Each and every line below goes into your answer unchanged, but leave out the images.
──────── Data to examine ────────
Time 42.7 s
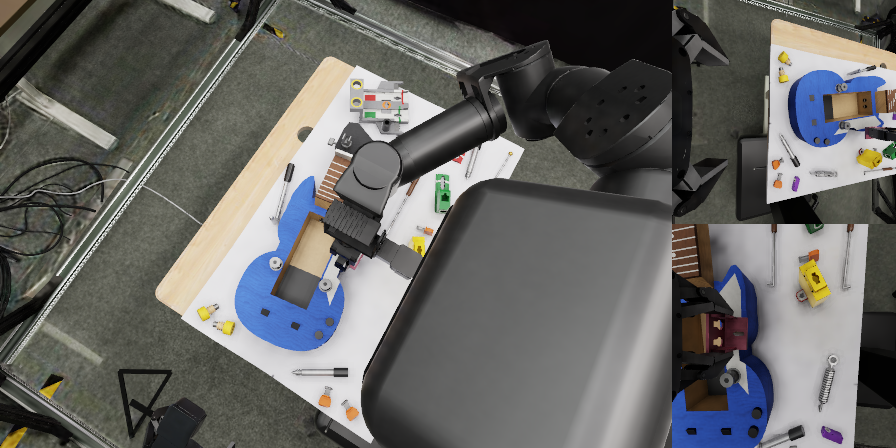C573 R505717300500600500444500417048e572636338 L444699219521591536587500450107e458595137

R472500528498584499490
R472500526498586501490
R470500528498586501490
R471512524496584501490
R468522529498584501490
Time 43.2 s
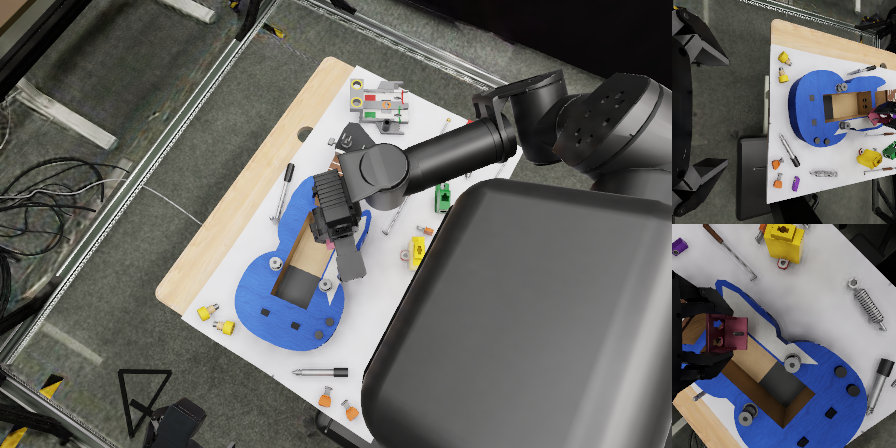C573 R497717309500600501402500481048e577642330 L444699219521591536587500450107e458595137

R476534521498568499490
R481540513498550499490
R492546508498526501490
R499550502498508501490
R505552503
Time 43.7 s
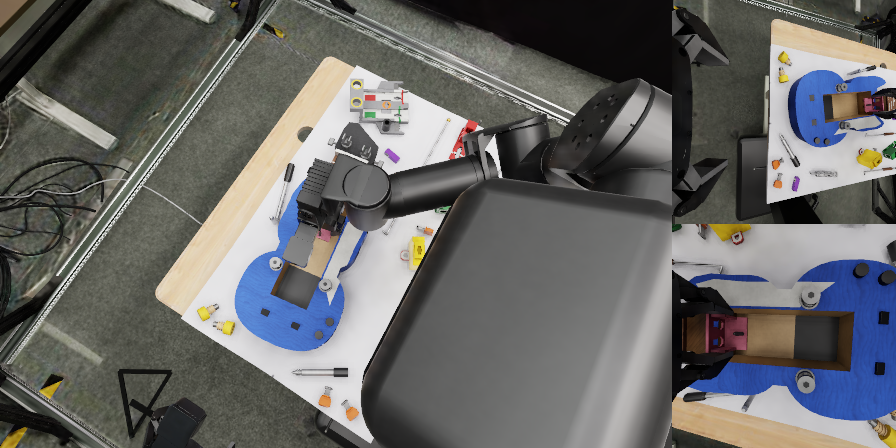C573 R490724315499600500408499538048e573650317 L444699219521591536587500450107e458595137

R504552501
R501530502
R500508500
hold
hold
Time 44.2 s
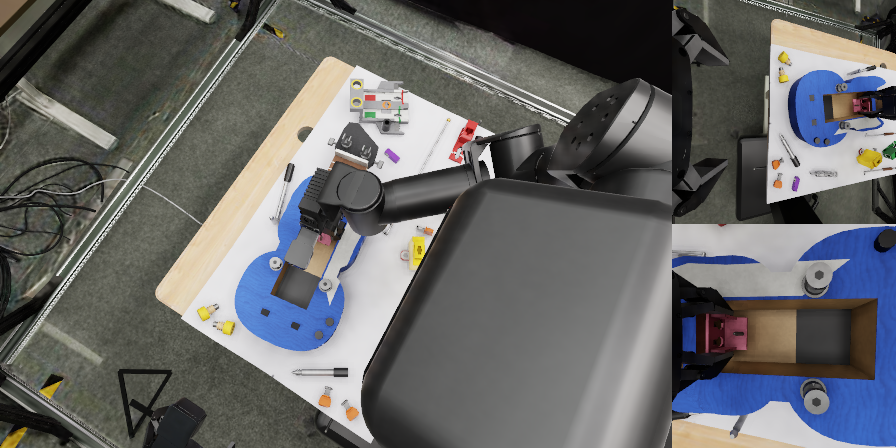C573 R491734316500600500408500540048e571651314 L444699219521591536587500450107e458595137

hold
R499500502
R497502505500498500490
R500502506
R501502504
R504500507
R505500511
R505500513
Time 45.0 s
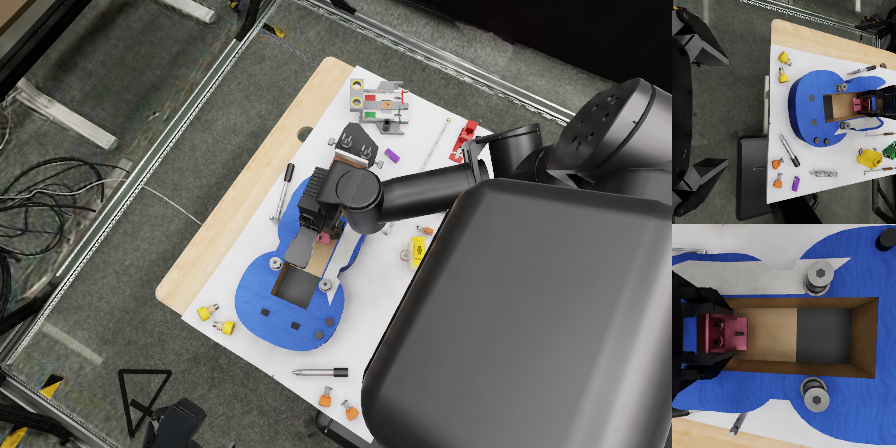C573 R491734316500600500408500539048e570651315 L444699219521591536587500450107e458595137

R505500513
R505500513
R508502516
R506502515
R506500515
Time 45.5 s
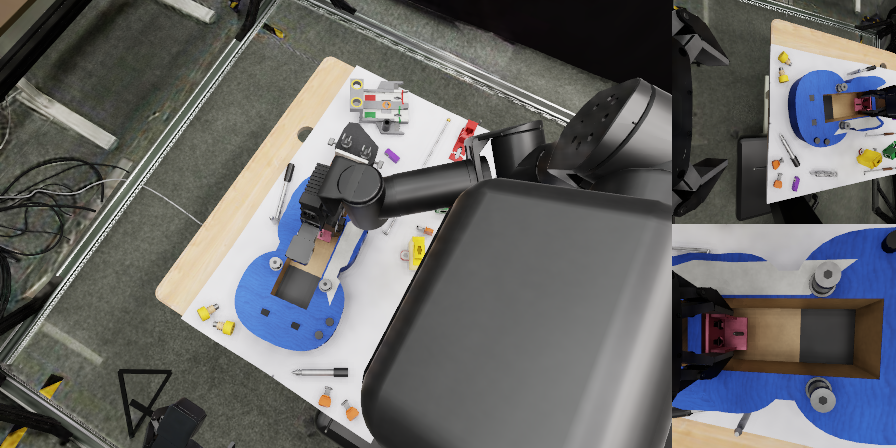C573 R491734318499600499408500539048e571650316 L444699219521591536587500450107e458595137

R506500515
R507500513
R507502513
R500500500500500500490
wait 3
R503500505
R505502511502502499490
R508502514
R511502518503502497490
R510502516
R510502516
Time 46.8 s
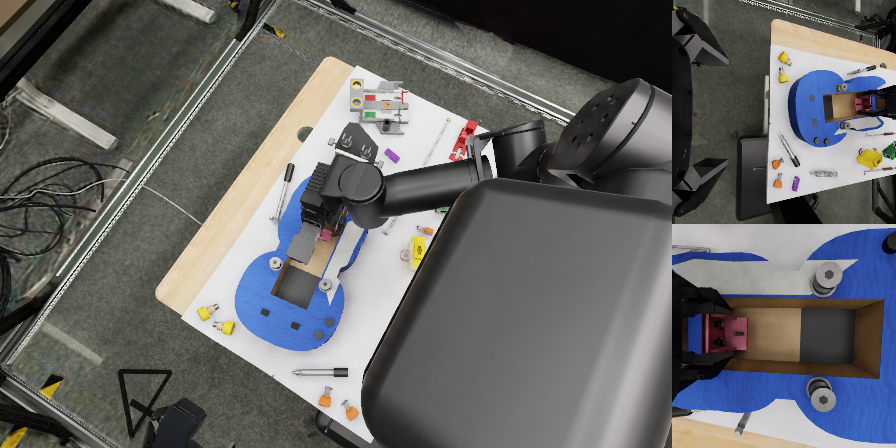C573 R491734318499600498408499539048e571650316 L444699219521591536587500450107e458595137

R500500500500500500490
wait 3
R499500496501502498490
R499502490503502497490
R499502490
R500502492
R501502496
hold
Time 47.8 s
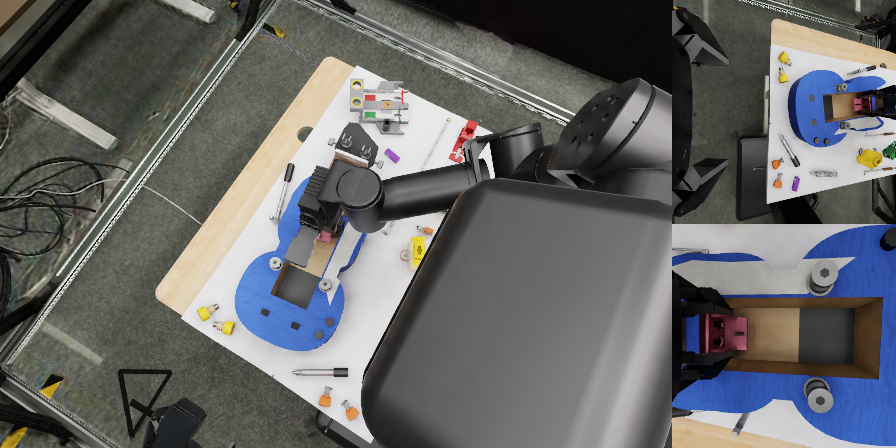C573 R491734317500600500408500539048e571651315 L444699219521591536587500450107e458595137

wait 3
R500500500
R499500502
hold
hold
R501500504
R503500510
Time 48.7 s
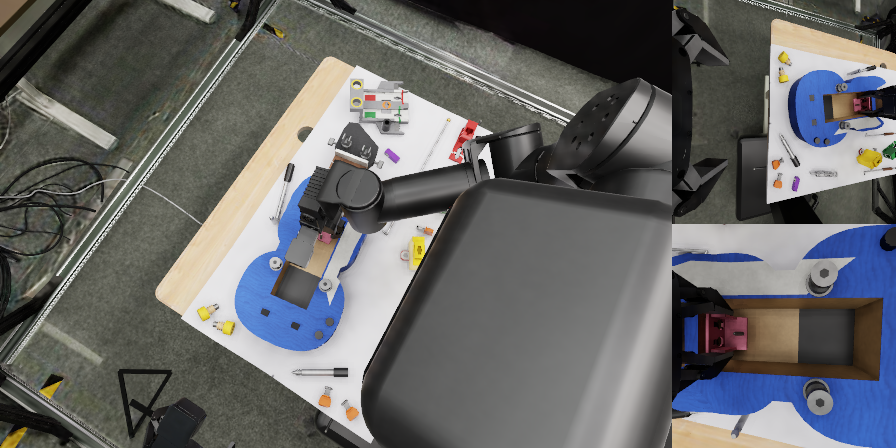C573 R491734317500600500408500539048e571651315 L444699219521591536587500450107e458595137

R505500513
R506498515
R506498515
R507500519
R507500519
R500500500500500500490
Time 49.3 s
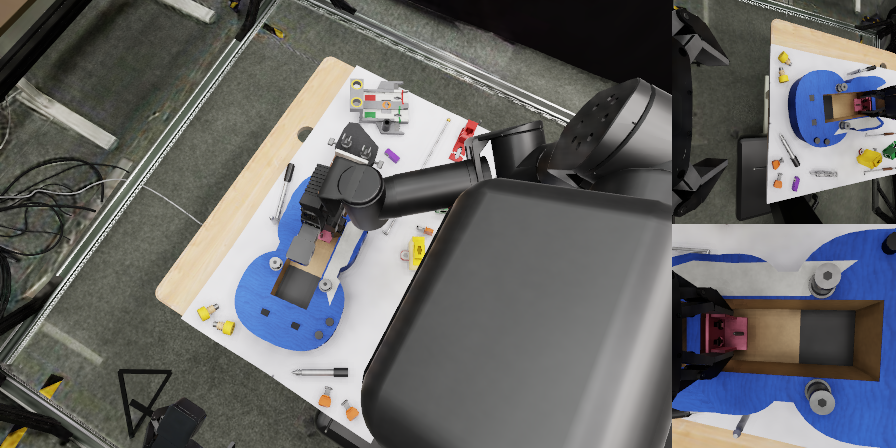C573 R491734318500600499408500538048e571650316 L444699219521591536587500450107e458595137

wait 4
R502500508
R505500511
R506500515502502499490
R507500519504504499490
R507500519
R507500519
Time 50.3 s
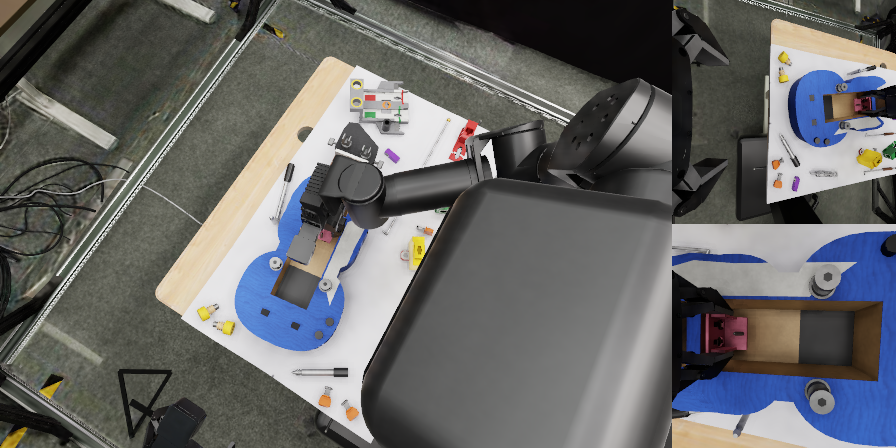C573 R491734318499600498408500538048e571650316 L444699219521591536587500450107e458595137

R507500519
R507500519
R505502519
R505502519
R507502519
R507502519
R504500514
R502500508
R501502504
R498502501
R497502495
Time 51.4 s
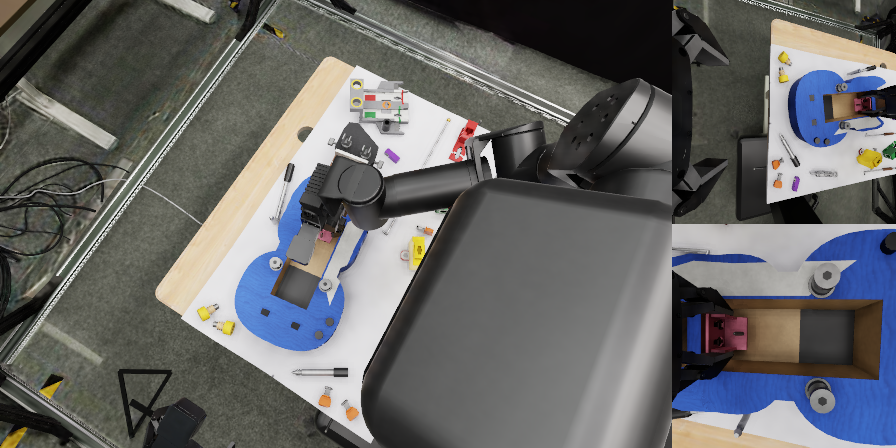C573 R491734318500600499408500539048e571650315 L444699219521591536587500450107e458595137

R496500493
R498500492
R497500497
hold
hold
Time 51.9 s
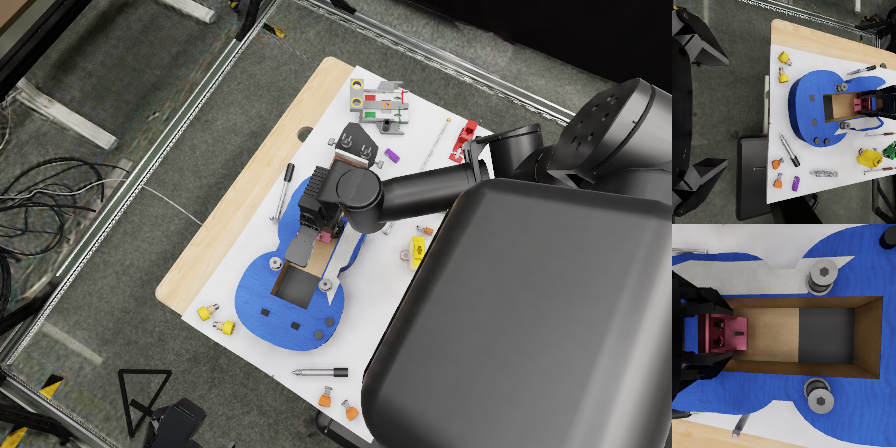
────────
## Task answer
Time 42.7 s
C573 R505717300500600500444500417048e572636338 L444699219521591536587500450107e458595137

R472500528498584499490
R472500526498586501490
R470500528498586501490
R471512524496584501490
R468522529498584501490
Time 43.2 s
C573 R497717309500600501402500481048e577642330 L444699219521591536587500450107e458595137

R476534521498568499490
R481540513498550499490
R492546508498526501490
R499550502498508501490
R505552503
Time 43.7 s
C573 R490724315499600500408499538048e573650317 L444699219521591536587500450107e458595137

R504552501
R501530502
R500508500
hold
hold
Time 44.2 s
C573 R491734316500600500408500540048e571651314 L444699219521591536587500450107e458595137

hold
R499500502
R497502505500498500490
R500502506
R501502504
R504500507
R505500511
R505500513
Time 45.0 s
C573 R491734316500600500408500539048e570651315 L444699219521591536587500450107e458595137

R505500513
R505500513
R508502516
R506502515
R506500515
Time 45.5 s
C573 R491734318499600499408500539048e571650316 L444699219521591536587500450107e458595137

R506500515
R507500513
R507502513
R500500500500500500490
wait 3
R503500505
R505502511502502499490
R508502514
R511502518503502497490
R510502516
R510502516
Time 46.8 s
C573 R491734318499600498408499539048e571650316 L444699219521591536587500450107e458595137

R500500500500500500490
wait 3
R499500496501502498490
R499502490503502497490
R499502490
R500502492
R501502496
hold
Time 47.8 s
C573 R491734317500600500408500539048e571651315 L444699219521591536587500450107e458595137

wait 3
R500500500
R499500502
hold
hold
R501500504
R503500510
Time 48.7 s
C573 R491734317500600500408500539048e571651315 L444699219521591536587500450107e458595137

R505500513
R506498515
R506498515
R507500519
R507500519
R500500500500500500490
Time 49.3 s
C573 R491734318500600499408500538048e571650316 L444699219521591536587500450107e458595137

wait 4
R502500508
R505500511
R506500515502502499490
R507500519504504499490
R507500519
R507500519
Time 50.3 s
C573 R491734318499600498408500538048e571650316 L444699219521591536587500450107e458595137

R507500519
R507500519
R505502519
R505502519
R507502519
R507502519
R504500514
R502500508
R501502504
R498502501
R497502495
Time 51.4 s
C573 R491734318500600499408500539048e571650315 L444699219521591536587500450107e458595137

R496500493
R498500492
R497500497
hold
hold
Time 51.9 s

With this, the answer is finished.